I think, unfortunately, I am too caught up in having things go my way to really even enjoy them when they do.

I'm always thinking about what's coming next—worrying and planning and what not. And definitely never resting and enjoying.

That's a big issue for Americans, especially American Christians. We think of Sunday as a day of rest, and generally don't like to "work" on Sundays (though that's becoming less and less an issue), but really, we do anything BUT rest. Sunday is the busiest day of the week for me, and for many other church employees, and members. It's not rest. It's not really enjoyable, not like I think it should be. It's definitely not Sabbath.

So, what's the point?

I admit, I haven't done enough research to really have a firm grasp on this Old Testament idea of Sabbath, but I think that we are definitely missing something. I KNOW that I'm missing something. And I think a lot of it goes back to trust. Who do I trust to keep things going, keep the world moving, keep life together? Me or God? I'd like to say God, but I think my actions show me all too often. I procrastinate, I slack off, and then I panic and try to do everything myself.
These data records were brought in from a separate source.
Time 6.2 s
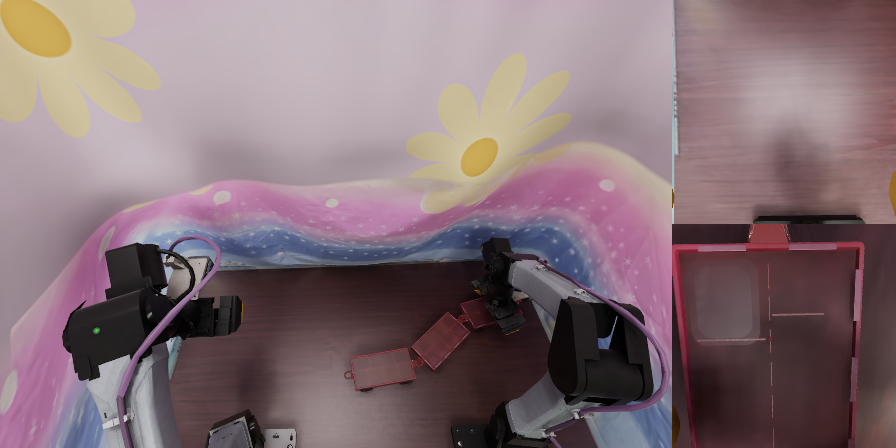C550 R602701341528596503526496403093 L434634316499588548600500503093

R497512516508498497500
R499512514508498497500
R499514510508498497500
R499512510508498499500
But do I trust Him? Do I enjoy this amazing story He's writing for me? Not like I should. Hmm….

Saturday, April 18, 2009

cursing my way through seminary…

The end of the semester is quickly approaching, and the other day, I had to take an online test. I love and hate online tests. I love them because I can take them whenever I feel ready (like 1 am), so there's at least a little less pressure. But, there's always the fear of the computer doing something crazy while I'm taking the test and messing things up. And, the fact that I don't have internet at my house so I'm forced to find an alternate location for my test taking (typically my office).

Anyway, this was the second test I'd taken for this class, so I had somewhat of an idea about what to expect, and I had a study guide to follow. Even with all this, however, when I opened that test up on Blackboard just after 1 am on Friday, I quickly found myself cursing at the computer.
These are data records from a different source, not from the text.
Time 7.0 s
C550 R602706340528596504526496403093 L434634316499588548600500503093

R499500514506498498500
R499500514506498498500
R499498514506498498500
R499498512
Not just grumbling. All out cursing. I'm definitely glad no one else was around, and feeling a little embarrassed as I write this. Probably not as embarrassed as I should be though. I have a seriously foul mouth, and it's not a good thing. Just not something I've seriously tried to deal with.

Anyway, I was mad because I'd studied all day, reading through tons of pages of my books, over 10 New Testament books, a nearly inch thick stack of class notes, and an audio lecture, and yet, when I opened the test, I still felt totally thrown off and unprepared. All I could think was, seriously? I studied for hours and hours and I still don't know all the stuff that's on this *#$% *@%^# test???

Not good, I know. And the crazy thing was, I just saw my grade and I did fine. I just lost it in that moment of taking the test.

But why?

What sense does it make to be in seminary, learning about God and how to minister to others, when my heart is so messed up?

What does it matter how much I know about God, if I totally miss out on knowing Him and letting Him change the way I live my life?

Anybody can cuss their way through a crummy test, or a bad day, or crazy traffic, or whatever. But shouldn't I be different?

Not perfect. That's a whole other topic. But different. Letting Him get a deeper grip on my mind and heart, so He can uproot the junk that's so deeply settled in there.

I'm starting to see the reality of this problem more and more—in my life and others as well, unfortunately. I say unfortunately because the temptation is to judge and judge big when I see this kind of ridiculousness in others. In others, but not me.

I just sweep it under the rug.

Cursing's not so bad, right? I don't curse in front of others. Just at computer screens and what not. Just in secret, when I'm really mad.

Didn't Jesus say something about the stuff that's in our hearts being just like the stuff we actually do in front of everybody?

Ugh.

I don't really have good answers right now. I feel convicted, but still very reluctant to deal with my heart junk. But I know I don't want things to stay the same.

Even if it's hard, I don't want to be two sided.